From: Tom Lane <tgl(at)sss(dot)pgh(dot)pa(dot)us>
To: Andrew Dunstan <andrew(at)dunslane(dot)net>
Cc: pgsql-hackers-win32 <pgsql-hackers-win32(at)postgresql(dot)org>, Jan Wieck <JanWieck(at)Yahoo(dot)com>
Subject: Re: pg_ctl vs. Windows locking
Date: 2004-06-14 15:55:50
Message-ID: 756.1087228550@sss.pgh.pa.us
Views: Raw Message | Whole Thread | Download mbox | Resend email
Lists: pgsql-hackers-win32

Andrew Dunstan <andrew(at)dunslane(dot)net> writes:
> Tom Lane wrote:
>> The stats collector processes normally don't shut down until they
>> observe postmaster exit (and I think in CVS tip there's an
>> up-to-one-second delay before they'll even look). Everything else
>> should be gone first though.

> Sounds like a 2 second sleep should do the trick. Will test later.
> Maybe we should do it everywhere, not just Windows, to ensure that we
> don't get nasty interleaving on the log file?

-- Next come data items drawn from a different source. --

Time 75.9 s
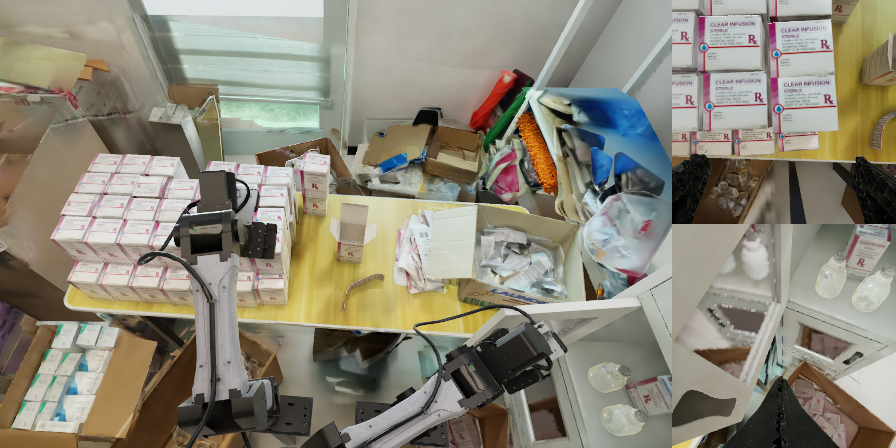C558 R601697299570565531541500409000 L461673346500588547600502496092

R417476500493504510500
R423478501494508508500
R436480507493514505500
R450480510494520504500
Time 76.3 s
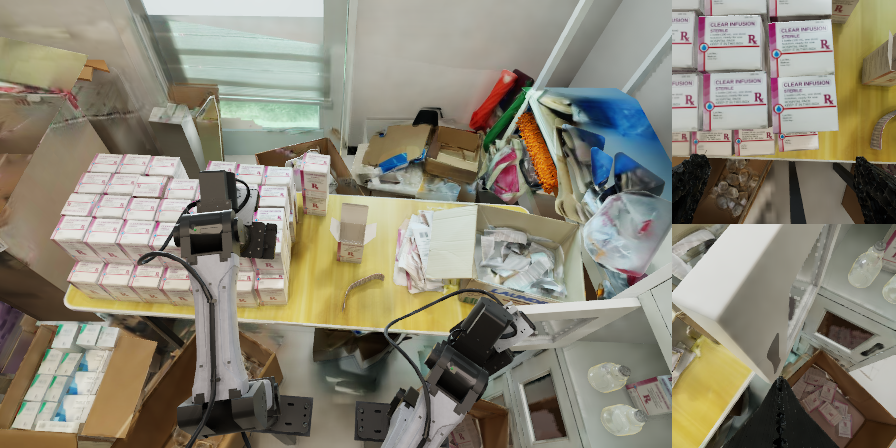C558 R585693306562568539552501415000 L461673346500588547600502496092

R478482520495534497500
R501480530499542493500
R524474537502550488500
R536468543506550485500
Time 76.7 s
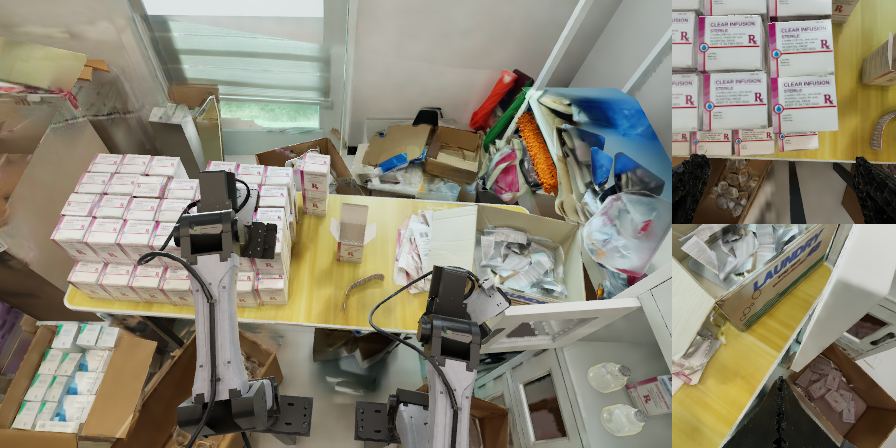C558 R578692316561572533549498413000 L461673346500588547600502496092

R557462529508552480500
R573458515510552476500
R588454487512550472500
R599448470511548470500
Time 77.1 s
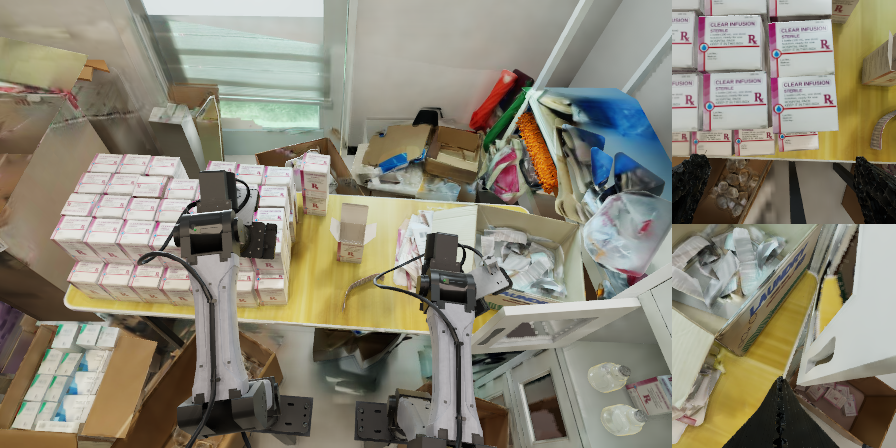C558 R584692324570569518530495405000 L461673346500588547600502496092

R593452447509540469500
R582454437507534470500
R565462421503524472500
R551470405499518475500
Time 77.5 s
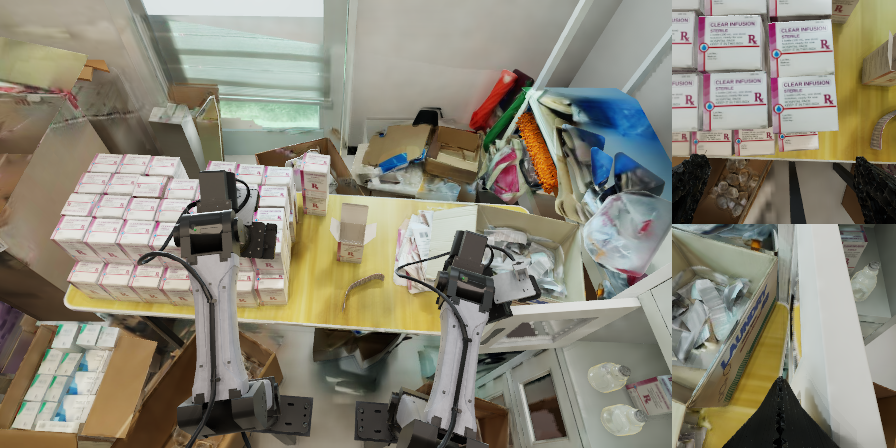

The stats processes won't write anything to the log file under normal
circumstances anyway, so I wouldn't support the above.

A possibly more relevant argument is that if one is using the option to
keep stats totals across postmaster restarts, the old totals aren't
necessarily valid until the old stats processes exit, and so a pg_ctl
restart sequence could fail to transfer the totals.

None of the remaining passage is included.